Main Script Explanation

The main script found in .../JobSubmission/ creates a variety of similarity metrics for your chosen two ChromHMM models and combines these into a single metric for you to [interpret].

The metrics

There are two types of metrics that are produced by this script. One tackles how similar the emission parameters are between each pair of states between the two models, whilst the other aims to assess the spatial similarity. Both are an obvious requirement when comparing states between two models (as these are the two main features of hidden Markov models).

Emission similarity

To keep in line with tools like ChromOptimise and ChromHMM, states between the two models are compared using Euclidean distance. State pairs that have a small Euclidean distance between them are similar as they signify a similar combination of epigenetic marks.

Spatial similarity

WARNING: For spatial similarity to make sense, both models must be trained on the same genome build.

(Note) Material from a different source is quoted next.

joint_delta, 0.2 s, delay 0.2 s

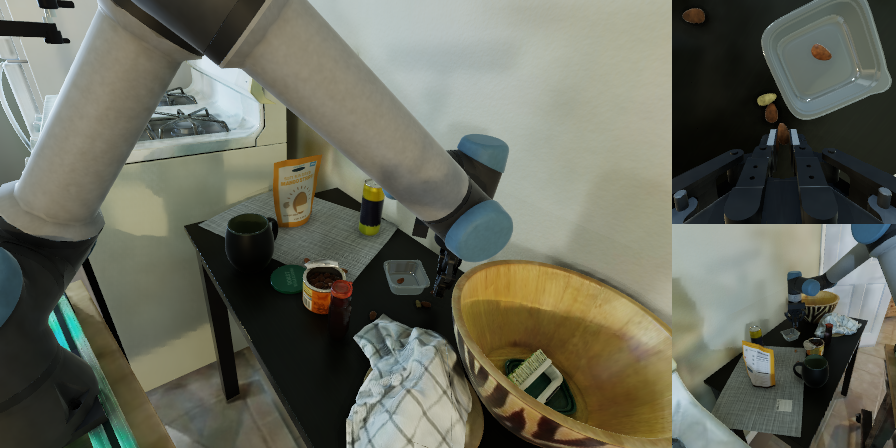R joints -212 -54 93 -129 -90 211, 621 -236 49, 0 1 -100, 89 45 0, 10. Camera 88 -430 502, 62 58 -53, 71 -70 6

Spatial similarity is the feature not natively present in ChromHMM's command list. Considering HMM models can have multiple states with very similar emission parameters, emission similarity isn't enough to make sound comparisons between the states of two models (i.e. as 2 states in model A may match with 1 state from model B, making it difficult to tell which pair is most applicable).

Spatial similarity is calculated by the use of fold enrichment, the formula for which is taken from ChromHMM (as ChromHMM uses this for enrichment in known genomic features like CGIs). The formula is applied to each state pair between the two models, such that a higher value implies the two states tend to occupy the same regions of the genome. Uncertainty is somewhat baked into this formula and so extraordinary large numbers will only be observed when there is an exact match between two states that are both very rare.

Formula

As mentioned, this formula is taken directly from ChromHMM. It is defined by:

(C/A)/(B/D)

Where:

A is the number of bases in the reference state
B is the number of bases in the comparison state
C is the number of bases in the overlap in the reference state and the comparison state
D is the number of bases in the genome

Margins

Due to the nature of hidden Markov model training, spatial similarity between two states can be ruined by a slight shift in state assignment (especially when smaller bin sizes are used). For example, consider the following:

---xxx---xxx---xxx

000---000---000---

If the bin size used above was 20bp, the state 'x' in the first model could be considered to be similar is spatial assignment to state '0' in the second. However, under the fold enrichment formula, there is no spatial similarity reported at all.

To get around this quirk, ChromCompare allows you to add a buffer region around each state to increase the fold enrichment. Although this will increase the fold enrichment for every state pair (especially is the margins are very large), situations like the above will recieve higher fold enrichments over others.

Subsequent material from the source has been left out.